Tab. 1 Fachrichtungen, in denen Wirbelsäulenstörungen bedeutend sein können

Diese Fakten und epidemiologische Entwicklungen, zu denen auch das steigende Durchschnittsalter gehört, waren der Grund, weshalb wir unseren Verein Österreichische Ärztegesellschaft für Manuelle Medizin und konservative Orthopädie nennen. Dabei wurde auch berücksichtigt, dass es in Österreich relativ wenige Abteilungen für konservative Orthopädie gibt und damit entsprechende Ausbildungsmöglichkeiten für die niedergelassenen Ärzte fehlen.

Bei der Betreuung der stationär aufgenommenen Patienten, speziell der weiblichen [3], wurde offenkundig, welche Interaktionen zwischen Psyche und Bewegungsapparat bestehen, deren Nichtberücksichtigung diagnostische und therapeutische Defizite entstehen lassen (Tab. 2 Neuzugänge der verminderten Arbeitsfähigkeit 2015; 1. Psychische Erkrankungen, 2. Krankheiten des Skeletts, Muskeln und Bindegewebe, Jahr der Gesundheit Statistiken Austria; [4]).
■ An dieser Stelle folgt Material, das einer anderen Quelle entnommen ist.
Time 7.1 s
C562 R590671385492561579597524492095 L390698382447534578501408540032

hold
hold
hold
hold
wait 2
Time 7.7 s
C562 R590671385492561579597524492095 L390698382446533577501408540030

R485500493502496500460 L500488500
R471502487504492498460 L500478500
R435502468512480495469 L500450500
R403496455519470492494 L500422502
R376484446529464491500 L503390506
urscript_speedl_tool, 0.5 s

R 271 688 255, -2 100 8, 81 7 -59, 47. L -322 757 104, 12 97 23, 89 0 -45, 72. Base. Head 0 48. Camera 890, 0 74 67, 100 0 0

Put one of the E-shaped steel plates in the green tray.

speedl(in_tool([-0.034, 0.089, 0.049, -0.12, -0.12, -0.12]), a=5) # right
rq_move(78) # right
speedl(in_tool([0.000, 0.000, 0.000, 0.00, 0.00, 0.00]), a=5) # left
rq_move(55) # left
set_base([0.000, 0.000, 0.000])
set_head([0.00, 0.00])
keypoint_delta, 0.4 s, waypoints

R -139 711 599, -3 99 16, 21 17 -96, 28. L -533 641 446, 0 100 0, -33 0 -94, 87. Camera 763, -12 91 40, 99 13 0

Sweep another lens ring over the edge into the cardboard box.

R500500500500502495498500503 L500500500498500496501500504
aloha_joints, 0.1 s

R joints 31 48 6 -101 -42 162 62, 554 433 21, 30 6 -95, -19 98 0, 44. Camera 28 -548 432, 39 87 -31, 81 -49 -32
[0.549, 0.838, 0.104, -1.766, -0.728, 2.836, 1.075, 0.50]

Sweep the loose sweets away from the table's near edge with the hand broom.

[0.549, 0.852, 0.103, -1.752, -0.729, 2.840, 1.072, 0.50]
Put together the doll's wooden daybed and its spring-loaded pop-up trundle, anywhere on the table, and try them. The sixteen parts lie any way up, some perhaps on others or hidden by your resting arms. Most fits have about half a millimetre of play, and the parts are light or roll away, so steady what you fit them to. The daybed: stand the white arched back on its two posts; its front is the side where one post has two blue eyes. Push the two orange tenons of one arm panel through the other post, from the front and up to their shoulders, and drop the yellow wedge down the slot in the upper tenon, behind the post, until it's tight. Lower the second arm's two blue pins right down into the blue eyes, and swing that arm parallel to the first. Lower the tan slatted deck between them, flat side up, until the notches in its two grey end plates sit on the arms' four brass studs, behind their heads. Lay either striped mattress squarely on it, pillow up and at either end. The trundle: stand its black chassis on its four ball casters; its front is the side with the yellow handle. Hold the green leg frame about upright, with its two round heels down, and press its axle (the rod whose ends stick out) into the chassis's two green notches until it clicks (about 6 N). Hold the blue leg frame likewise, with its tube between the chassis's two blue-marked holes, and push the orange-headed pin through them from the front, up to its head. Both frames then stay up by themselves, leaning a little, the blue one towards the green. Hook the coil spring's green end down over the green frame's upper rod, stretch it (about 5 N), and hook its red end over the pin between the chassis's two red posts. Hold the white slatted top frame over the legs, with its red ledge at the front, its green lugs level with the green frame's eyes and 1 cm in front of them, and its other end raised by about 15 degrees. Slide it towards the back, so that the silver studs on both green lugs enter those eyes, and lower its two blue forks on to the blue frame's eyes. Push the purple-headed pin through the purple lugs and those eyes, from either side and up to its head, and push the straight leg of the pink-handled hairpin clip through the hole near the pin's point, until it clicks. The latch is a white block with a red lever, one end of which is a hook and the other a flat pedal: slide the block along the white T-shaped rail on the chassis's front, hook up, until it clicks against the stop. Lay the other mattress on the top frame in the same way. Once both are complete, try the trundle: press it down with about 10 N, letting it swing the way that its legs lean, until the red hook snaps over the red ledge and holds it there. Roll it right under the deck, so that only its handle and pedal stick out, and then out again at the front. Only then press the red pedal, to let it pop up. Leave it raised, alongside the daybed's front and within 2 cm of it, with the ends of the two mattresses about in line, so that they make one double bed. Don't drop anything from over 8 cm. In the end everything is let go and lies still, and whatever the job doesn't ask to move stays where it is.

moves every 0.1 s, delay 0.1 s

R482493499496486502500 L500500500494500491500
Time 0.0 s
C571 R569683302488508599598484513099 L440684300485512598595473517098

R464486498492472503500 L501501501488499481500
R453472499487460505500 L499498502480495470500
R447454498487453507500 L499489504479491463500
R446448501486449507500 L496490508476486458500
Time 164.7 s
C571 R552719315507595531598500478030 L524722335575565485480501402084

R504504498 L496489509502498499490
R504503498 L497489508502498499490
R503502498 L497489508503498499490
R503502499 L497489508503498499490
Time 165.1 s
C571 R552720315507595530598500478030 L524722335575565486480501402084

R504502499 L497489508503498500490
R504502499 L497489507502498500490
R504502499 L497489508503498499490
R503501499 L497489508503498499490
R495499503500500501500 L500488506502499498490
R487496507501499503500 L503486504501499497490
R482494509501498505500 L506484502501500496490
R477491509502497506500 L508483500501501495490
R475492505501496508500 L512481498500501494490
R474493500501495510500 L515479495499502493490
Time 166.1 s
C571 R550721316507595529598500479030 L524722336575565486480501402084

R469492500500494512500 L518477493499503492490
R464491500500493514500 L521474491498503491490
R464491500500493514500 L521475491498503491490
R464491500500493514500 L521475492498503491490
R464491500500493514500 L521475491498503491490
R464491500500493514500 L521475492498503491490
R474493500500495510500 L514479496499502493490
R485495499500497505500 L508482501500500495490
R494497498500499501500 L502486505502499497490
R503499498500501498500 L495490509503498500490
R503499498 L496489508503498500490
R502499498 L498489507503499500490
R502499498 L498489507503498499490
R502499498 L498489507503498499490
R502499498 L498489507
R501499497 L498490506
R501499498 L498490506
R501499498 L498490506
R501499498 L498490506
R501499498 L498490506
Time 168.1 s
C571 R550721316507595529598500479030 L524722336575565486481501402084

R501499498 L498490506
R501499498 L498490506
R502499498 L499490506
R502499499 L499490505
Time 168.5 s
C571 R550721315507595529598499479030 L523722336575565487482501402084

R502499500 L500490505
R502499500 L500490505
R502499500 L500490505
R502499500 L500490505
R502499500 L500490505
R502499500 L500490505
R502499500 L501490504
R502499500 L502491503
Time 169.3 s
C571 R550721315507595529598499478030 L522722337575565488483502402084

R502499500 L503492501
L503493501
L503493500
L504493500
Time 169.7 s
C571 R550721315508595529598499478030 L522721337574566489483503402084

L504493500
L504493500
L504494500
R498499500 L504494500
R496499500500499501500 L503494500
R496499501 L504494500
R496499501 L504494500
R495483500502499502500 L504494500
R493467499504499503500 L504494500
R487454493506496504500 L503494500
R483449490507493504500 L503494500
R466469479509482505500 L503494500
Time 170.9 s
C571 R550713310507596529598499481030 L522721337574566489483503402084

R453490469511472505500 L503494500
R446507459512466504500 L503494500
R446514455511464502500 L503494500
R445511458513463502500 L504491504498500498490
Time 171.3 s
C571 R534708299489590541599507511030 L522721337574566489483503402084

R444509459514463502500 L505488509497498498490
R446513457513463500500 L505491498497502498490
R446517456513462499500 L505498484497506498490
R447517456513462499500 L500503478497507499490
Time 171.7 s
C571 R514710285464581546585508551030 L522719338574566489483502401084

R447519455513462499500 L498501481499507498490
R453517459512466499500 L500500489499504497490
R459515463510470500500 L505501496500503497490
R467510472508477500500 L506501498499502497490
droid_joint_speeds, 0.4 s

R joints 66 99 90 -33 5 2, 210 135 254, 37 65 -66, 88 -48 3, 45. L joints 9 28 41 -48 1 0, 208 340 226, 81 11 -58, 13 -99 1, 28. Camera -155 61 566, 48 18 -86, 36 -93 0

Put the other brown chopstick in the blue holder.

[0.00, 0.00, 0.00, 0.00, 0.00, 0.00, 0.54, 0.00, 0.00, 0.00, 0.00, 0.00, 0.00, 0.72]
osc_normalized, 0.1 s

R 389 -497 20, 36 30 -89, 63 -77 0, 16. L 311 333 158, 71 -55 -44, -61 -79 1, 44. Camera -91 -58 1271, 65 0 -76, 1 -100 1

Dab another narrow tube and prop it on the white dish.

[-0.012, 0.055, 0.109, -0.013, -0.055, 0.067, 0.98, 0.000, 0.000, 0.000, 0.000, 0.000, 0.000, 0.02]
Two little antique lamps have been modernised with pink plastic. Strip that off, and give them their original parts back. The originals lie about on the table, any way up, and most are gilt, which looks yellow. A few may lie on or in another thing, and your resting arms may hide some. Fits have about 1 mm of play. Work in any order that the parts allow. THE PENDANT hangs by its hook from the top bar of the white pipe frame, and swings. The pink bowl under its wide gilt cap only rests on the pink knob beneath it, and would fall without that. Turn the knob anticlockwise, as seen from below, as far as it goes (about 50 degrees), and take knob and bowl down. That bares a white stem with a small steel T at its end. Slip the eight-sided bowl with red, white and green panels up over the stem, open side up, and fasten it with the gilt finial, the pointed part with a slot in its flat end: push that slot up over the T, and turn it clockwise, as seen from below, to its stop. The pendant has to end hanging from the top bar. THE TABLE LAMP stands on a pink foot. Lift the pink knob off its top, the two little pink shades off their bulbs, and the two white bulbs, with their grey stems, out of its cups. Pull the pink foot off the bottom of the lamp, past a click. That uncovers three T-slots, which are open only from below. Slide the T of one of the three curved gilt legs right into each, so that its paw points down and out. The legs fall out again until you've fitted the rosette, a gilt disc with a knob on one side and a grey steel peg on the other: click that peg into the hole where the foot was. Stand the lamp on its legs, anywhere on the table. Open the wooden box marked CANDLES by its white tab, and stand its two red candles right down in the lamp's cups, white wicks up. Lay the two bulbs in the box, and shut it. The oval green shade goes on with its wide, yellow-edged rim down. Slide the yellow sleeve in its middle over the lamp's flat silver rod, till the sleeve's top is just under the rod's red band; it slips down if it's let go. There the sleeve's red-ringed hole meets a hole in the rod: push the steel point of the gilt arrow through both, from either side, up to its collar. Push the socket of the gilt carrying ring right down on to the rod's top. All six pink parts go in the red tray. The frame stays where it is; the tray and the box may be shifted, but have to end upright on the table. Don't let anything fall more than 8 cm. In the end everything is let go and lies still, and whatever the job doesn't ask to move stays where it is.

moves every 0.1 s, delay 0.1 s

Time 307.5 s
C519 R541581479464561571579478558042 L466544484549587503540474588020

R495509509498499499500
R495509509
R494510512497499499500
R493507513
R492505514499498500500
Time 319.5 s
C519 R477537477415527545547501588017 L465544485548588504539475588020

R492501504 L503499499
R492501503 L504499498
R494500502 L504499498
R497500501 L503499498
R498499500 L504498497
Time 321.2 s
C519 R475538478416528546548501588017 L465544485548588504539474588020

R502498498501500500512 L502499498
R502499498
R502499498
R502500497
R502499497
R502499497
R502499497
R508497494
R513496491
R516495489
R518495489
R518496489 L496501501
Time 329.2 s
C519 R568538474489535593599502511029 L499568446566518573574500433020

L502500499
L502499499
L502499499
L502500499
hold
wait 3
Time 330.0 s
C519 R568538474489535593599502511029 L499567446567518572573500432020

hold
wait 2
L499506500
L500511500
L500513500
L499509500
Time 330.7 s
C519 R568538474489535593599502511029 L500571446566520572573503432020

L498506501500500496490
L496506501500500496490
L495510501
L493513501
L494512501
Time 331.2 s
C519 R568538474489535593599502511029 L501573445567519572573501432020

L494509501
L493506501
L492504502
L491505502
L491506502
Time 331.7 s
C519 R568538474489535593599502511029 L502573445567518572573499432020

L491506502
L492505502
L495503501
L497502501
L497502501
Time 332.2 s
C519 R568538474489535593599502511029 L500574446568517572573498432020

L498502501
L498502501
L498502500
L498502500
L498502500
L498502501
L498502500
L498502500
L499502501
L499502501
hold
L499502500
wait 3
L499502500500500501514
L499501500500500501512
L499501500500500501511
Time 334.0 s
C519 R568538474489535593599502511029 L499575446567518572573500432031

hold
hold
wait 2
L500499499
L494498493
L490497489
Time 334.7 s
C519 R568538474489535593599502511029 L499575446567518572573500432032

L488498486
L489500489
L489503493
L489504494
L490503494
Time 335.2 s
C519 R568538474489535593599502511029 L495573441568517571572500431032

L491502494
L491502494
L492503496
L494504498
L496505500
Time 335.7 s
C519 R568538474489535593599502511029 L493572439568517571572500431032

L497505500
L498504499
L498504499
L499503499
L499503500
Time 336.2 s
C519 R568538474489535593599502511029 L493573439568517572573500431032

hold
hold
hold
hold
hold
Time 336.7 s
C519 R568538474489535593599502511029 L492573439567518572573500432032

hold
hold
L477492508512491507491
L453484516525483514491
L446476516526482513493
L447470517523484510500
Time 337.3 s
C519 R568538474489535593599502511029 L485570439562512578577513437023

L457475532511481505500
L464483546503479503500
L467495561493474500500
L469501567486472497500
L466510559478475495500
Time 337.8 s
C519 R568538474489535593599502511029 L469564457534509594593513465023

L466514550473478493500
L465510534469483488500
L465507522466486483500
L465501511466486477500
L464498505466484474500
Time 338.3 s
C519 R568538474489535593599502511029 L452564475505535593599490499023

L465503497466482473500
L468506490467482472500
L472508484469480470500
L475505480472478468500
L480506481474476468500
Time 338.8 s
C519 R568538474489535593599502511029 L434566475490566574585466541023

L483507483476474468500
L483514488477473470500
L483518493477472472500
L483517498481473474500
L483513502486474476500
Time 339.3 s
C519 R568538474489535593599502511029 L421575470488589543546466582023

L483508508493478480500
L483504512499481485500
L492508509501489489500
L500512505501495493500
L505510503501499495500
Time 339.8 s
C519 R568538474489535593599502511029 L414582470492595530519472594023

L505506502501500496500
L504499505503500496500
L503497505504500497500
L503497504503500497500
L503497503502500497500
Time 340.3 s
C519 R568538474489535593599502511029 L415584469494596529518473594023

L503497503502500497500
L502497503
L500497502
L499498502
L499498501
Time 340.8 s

Tab. 2 Neuzugänge an Pensionen bei geminderter Arbeitsfähigkeit bzw. dauernder Erwerbsunfähigkeit 2015. (Nach [4])

Als wichtige Faktoren in der Therapie der Störungen des Stütz- und Bewegungsapparats, speziell der Wirbelsäule [5], erweisen sich sowohl die zentralnervöse Schmerzbekämpfung als auch die vielen Möglichkeiten der konservativ-therapeutischen Maßnahmen über die Schmerzreflektorik in der „Peripherie“.

Sekundär- und tertiärpräventive Aktivitäten (der Patient wird vom Objekt zum Subjekt) beeinflussen zusätzlich eine Therapieresistenz sowie die Rezidivneigung.

Bei folgenden Problemen des Bewegungsapparats findet die konservative Orthopädie (Therapie, Prävention, Rehabilitation) in besonderem Maß Anwendung:

  • Konservative Orthopädie

  • Konservative Therapie

    • Funktionsstörungen (keine verursachenden gestaltlichen Veränderungen)

      • Remedium cardinale

    • Funktionszerstörungen (verursachende gestaltliche Veränderungen)

      • Remedium adjuvans

    • Systemische multilokuläre Erkrankungen (z. B. Fibromyalgie, Polyarthrosen, psychosomatische Erkrankungen, somatoforme Angststörungen)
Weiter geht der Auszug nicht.